No, no, no! Do NOT mess with dedupe, or you will be back here in a few months asking how to fix your system and be told 'copy everything off and reinitialize the pool from scratch!'. That said, 4 cores should be more than enough unless you will have multiple 10gb enets driving it.

patrickdk · Jul 8, 2014

If you touch dedup, you need lots and lots of ram, DO NOT DO THIS.

As long as you don't use gzip, a dual core 2.5ghz is fine, for 5 gigabit connections. If you want to use gzip, then you will want as much cpu power as you can put into it.

Tau · Jul 8, 2014

danswartz said:
No, no, no! Do NOT mess with dedupe, or you will be back here in a few months asking how to fix your system and be told 'copy everything off and reinitialize the pool from scratch!'. That said, 4 cores should be more than enough unless you will have multiple 10gb enets driving it.

If memory serves dedupe can be enabled on a dataset level... or is it pool wide?

I remember reading somewhere that it was 10GB of ram per 1TB deduplicated, or somewhere along those lines.

It will have 4x trunked gigE for data transfer and it may get a fibre card for faster esxi replication.

ZFS wise I have deployed quite a few fairly large boxes, however have yet to toy with dedupe/compression so new territory in that regard. This current box is still running open solaris 06.09

***EDIT*** Freenas docs say 5GB ram per TB of deduplicated data... so not that heavy. the freebsd zfs tuning guide is also quoting 5GB per TB, so I think thats a safe guideline to use as im sure they err on the side of performance a bit as well.

danswartz · Jul 8, 2014

It isn't just ram usage.

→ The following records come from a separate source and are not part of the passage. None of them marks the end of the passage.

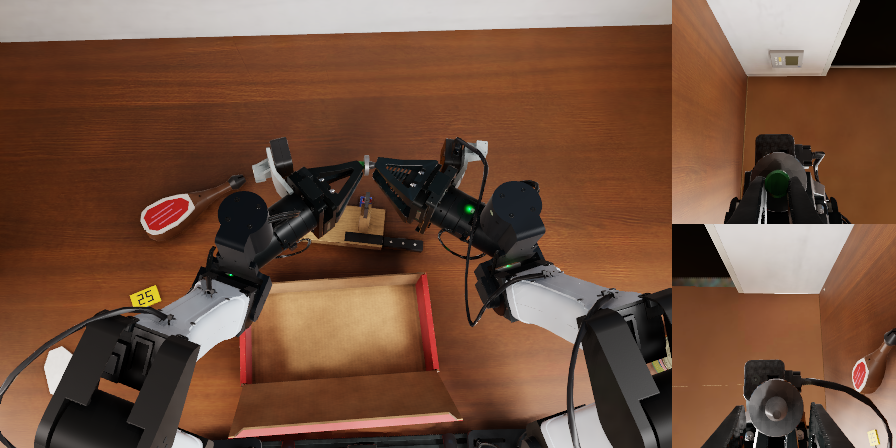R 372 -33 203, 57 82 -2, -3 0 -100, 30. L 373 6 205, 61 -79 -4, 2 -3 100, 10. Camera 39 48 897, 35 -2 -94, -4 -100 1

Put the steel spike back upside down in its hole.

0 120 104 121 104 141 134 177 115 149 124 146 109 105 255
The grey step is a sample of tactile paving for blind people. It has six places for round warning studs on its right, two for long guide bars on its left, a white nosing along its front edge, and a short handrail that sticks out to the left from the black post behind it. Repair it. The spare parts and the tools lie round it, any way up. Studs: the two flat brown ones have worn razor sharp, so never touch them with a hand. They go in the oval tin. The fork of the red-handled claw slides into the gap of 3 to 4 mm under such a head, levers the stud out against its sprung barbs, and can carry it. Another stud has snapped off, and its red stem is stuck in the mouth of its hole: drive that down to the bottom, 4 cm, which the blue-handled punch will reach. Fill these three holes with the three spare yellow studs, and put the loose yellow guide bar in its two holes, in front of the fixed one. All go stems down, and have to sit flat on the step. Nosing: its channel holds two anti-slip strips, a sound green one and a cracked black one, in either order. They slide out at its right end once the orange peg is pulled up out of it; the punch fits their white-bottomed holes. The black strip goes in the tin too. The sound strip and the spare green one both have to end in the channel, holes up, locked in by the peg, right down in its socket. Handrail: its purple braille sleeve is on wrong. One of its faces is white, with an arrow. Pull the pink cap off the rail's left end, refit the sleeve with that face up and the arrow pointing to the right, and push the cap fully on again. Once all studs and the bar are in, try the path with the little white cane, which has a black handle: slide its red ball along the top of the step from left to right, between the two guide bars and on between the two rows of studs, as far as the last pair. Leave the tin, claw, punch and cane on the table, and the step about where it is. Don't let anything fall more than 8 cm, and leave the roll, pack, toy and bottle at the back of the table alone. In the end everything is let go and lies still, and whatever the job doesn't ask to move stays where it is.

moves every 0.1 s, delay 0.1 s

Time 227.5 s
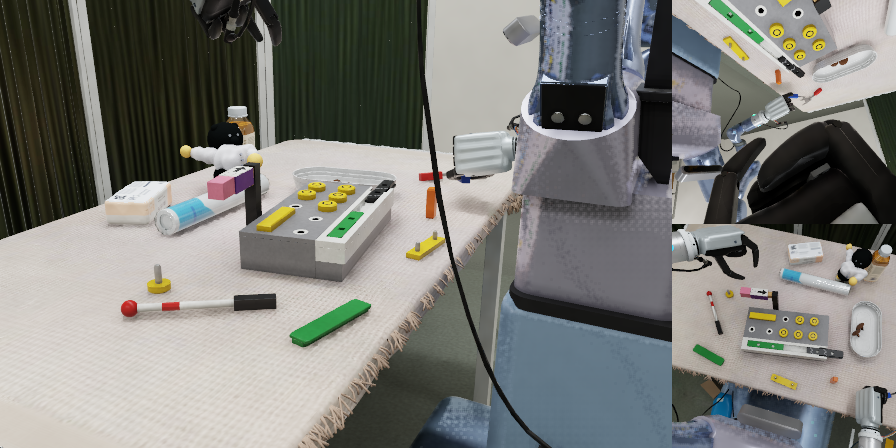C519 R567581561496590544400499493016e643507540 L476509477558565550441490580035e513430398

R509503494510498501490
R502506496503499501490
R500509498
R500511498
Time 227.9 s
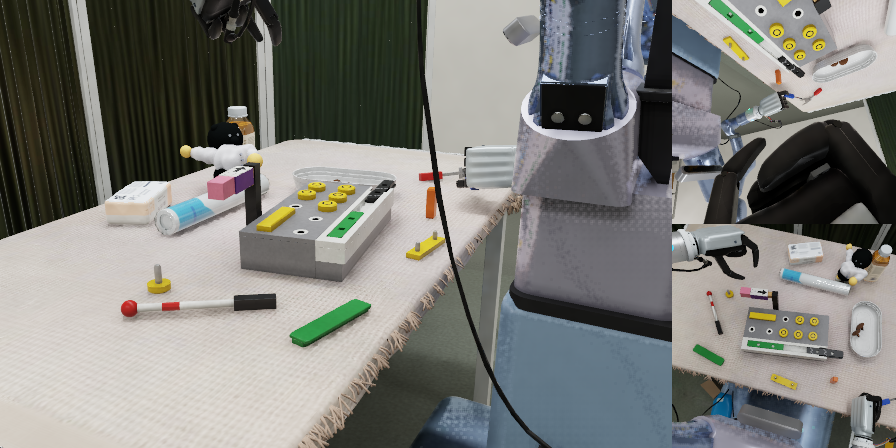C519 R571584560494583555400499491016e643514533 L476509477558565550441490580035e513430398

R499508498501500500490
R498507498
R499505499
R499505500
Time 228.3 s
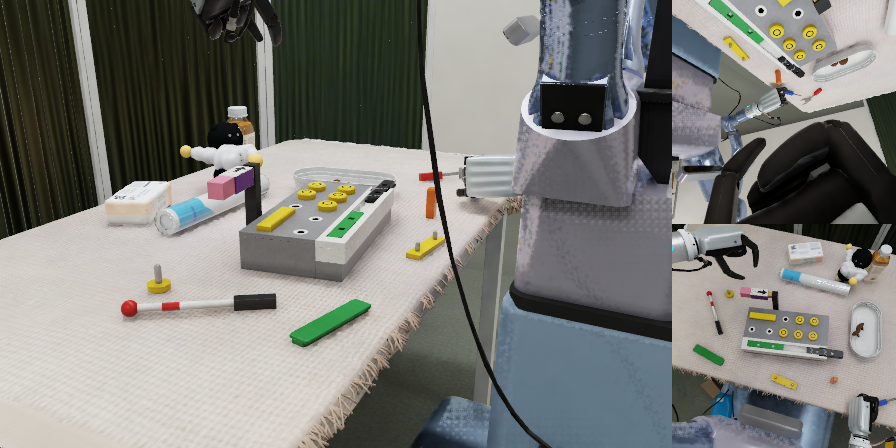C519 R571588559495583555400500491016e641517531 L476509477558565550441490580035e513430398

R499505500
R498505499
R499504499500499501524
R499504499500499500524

Google for horror stories about this. Dedup has never really been something to use. Very few use cases unless you have many cloned virtual machines with 95% duplicated blocks. You can get much of the benefit by using compression instead. Yes, dedup is per dataset, but it has very subtle ramifications that make it effectively impossible to turn off again. Unless you don't care about rebuilding your pool or know exactly what you are up to, just don't do it.

omniscence · Jul 9, 2014

The problem is that if your DDT grows above a certain size (in relation to RAM), ZFS can no longer keep it in RAM and basically has to load it from disk for each block, slowing down the pool to a crawl. This can even make it impossible to get your data off in a sensible extent of time. It also eats away the memory available for the ARC.

Based on the record size of your zvols you may not even benefit from dedup. If your zvol record size is too small while using an ashift of 12, you are wasting a lot of space depending on your vdev layout, possibly even more than you would gain from dedup. A large record size is harder to deduplicate on the other side. Only VM backstorage will realistically benefit from this, bulk data like media files should be deduplicated on file level. By the way, you can use zdb to estimate how well your pool can be deduplicated.

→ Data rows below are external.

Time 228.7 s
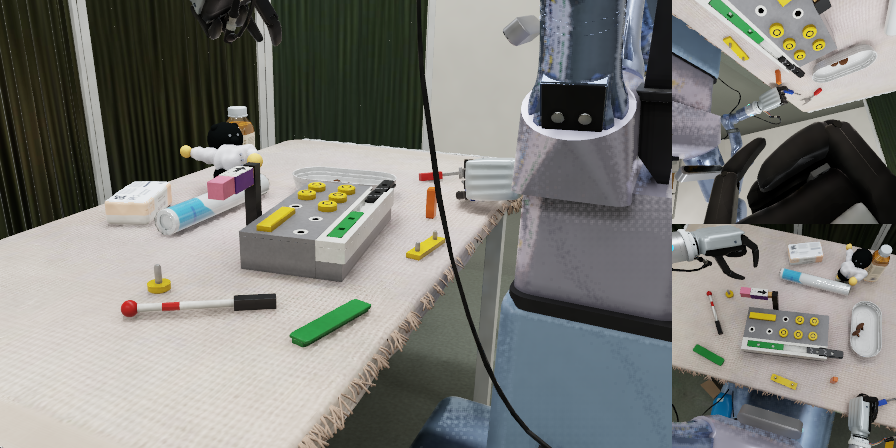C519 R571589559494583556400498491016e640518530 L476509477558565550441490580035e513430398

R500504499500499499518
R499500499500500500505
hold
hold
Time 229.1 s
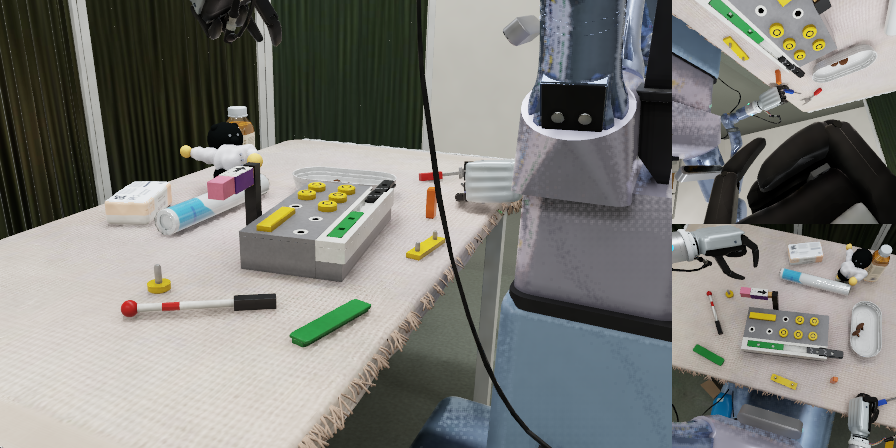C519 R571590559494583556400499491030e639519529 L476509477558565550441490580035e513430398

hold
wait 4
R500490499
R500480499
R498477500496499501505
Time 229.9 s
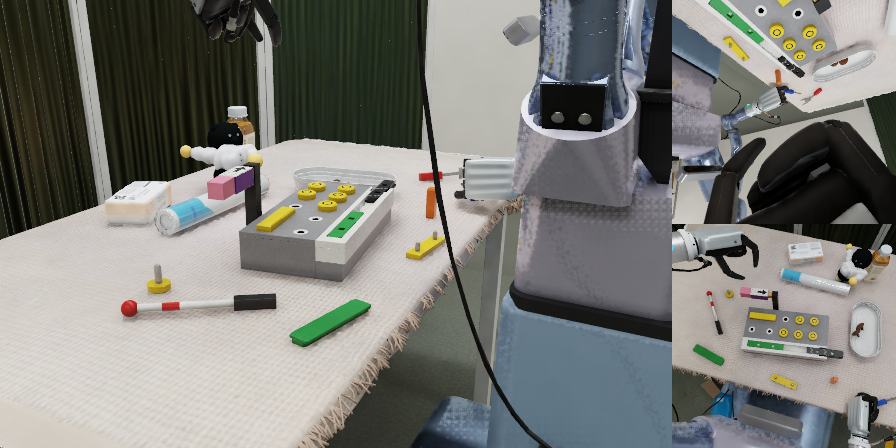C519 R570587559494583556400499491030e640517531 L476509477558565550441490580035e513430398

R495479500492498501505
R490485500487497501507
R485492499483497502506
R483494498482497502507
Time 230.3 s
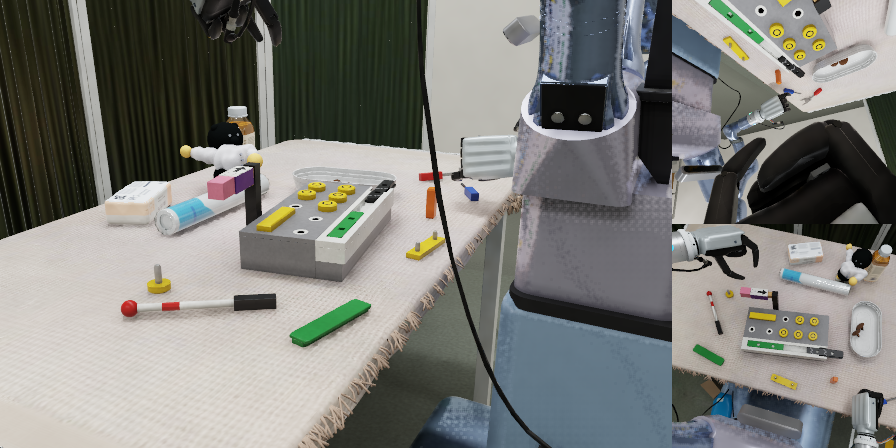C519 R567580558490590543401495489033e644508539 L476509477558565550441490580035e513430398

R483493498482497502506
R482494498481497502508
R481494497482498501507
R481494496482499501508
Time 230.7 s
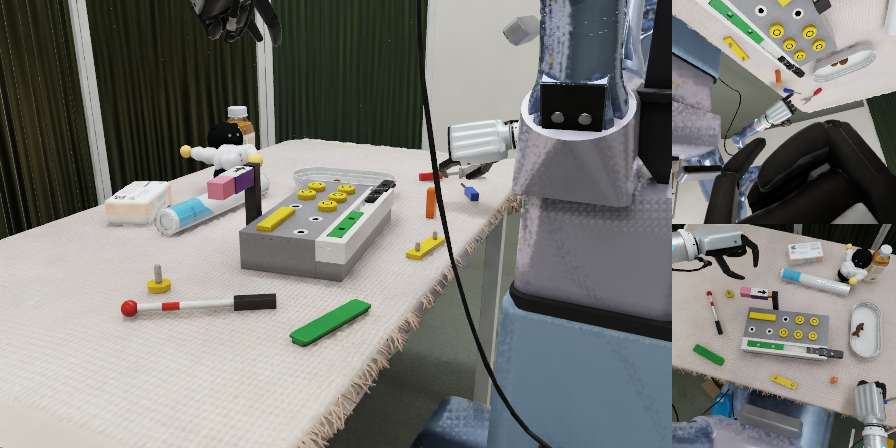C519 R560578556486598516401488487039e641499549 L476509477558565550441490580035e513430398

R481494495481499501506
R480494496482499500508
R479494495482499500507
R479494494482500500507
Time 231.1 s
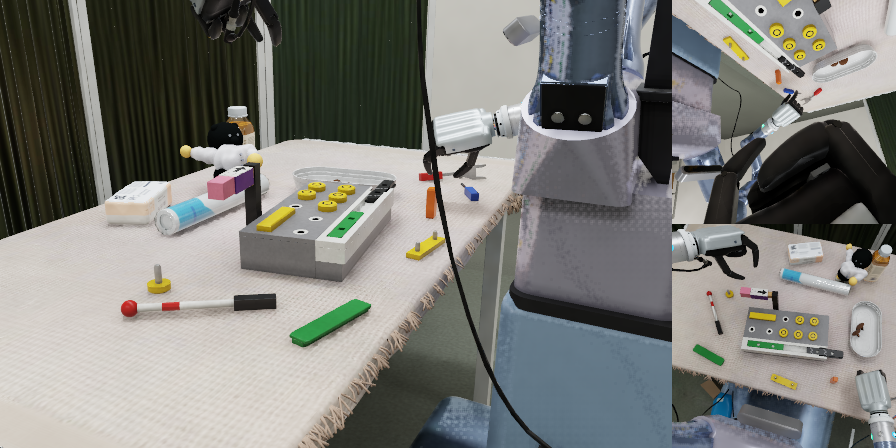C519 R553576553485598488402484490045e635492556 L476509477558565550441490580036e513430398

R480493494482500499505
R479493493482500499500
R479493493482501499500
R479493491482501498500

I would say it is something that can be tested with a moderately sized all-SSD pool, those are not that large, there may still be some benefit in cost (not the case for spindles), and they would not basically freeze once the DDT exceeds the available memory (which should not happen as it is not that large with an SSD pool).

patrickdk · Jul 9, 2014

The socalled 5gb per 1tb data ratio only works if you use 128k recordsizes for all your data, that means all your data files is large, and your not using zvol's. Basically only for large file backup storage.

So if you have a normal system with say, 30k to 50k avg block size, you will be using almost 4x that amount, 20gigs per 1tb.

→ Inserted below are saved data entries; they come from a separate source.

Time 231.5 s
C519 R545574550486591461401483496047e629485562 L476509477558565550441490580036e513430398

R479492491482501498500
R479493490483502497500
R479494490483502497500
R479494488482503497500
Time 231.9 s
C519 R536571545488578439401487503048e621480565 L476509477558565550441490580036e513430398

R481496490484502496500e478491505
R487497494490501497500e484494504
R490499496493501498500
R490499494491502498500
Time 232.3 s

This can be enabled per dataset, but when deleting items, it has to check per pool. This causes a huge issue when deleting snapshots, as it has to check on the pool level, that it wasn't dedupped for every block.

patrickdk · Jul 9, 2014

omniscence, I have not seen that issue in real live, that larger block sizes are harder to dedup.

with a 64k blocksize, I get a 2.3x dedup rate.
with a 4k blocksize, I get a 2.5x dedup rate.
with a 512 blocksize, I get a 2.9x dedup rate.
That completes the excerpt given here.